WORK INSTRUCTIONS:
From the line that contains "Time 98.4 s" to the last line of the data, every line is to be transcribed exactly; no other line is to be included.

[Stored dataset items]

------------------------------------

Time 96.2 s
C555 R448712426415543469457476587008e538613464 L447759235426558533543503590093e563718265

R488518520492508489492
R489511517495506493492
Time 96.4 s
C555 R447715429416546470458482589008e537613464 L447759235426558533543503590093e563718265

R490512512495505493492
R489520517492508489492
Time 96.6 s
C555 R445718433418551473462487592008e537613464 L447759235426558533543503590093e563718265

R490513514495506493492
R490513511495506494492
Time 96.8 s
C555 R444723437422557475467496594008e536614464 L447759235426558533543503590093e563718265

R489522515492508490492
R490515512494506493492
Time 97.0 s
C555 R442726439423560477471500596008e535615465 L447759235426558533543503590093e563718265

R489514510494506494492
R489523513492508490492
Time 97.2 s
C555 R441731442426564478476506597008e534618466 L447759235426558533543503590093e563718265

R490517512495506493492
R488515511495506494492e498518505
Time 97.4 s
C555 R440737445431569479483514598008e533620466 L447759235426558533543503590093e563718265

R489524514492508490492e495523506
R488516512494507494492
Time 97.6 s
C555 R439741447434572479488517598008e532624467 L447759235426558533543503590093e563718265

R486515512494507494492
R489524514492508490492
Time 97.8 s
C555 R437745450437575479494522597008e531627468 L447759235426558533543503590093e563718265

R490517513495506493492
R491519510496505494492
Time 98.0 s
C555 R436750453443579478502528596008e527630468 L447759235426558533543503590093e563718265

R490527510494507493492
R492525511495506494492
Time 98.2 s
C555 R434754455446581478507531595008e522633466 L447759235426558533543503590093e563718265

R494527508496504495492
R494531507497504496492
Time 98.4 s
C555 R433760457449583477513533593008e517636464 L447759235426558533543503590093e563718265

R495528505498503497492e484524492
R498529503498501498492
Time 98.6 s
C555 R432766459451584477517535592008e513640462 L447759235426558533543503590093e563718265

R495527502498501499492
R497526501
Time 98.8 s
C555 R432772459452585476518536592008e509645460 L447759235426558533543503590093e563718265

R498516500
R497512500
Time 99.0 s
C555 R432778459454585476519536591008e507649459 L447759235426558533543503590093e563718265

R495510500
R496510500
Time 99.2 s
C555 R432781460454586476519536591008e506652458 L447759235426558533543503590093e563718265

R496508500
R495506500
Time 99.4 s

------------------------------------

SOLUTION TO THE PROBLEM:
Time 98.4 s
C555 R433760457449583477513533593008e517636464 L447759235426558533543503590093e563718265

R495528505498503497492e484524492
R498529503498501498492
Time 98.6 s
C555 R432766459451584477517535592008e513640462 L447759235426558533543503590093e563718265

R495527502498501499492
R497526501
Time 98.8 s
C555 R432772459452585476518536592008e509645460 L447759235426558533543503590093e563718265

R498516500
R497512500
Time 99.0 s
C555 R432778459454585476519536591008e507649459 L447759235426558533543503590093e563718265

R495510500
R496510500
Time 99.2 s
C555 R432781460454586476519536591008e506652458 L447759235426558533543503590093e563718265

R496508500
R495506500
Time 99.4 s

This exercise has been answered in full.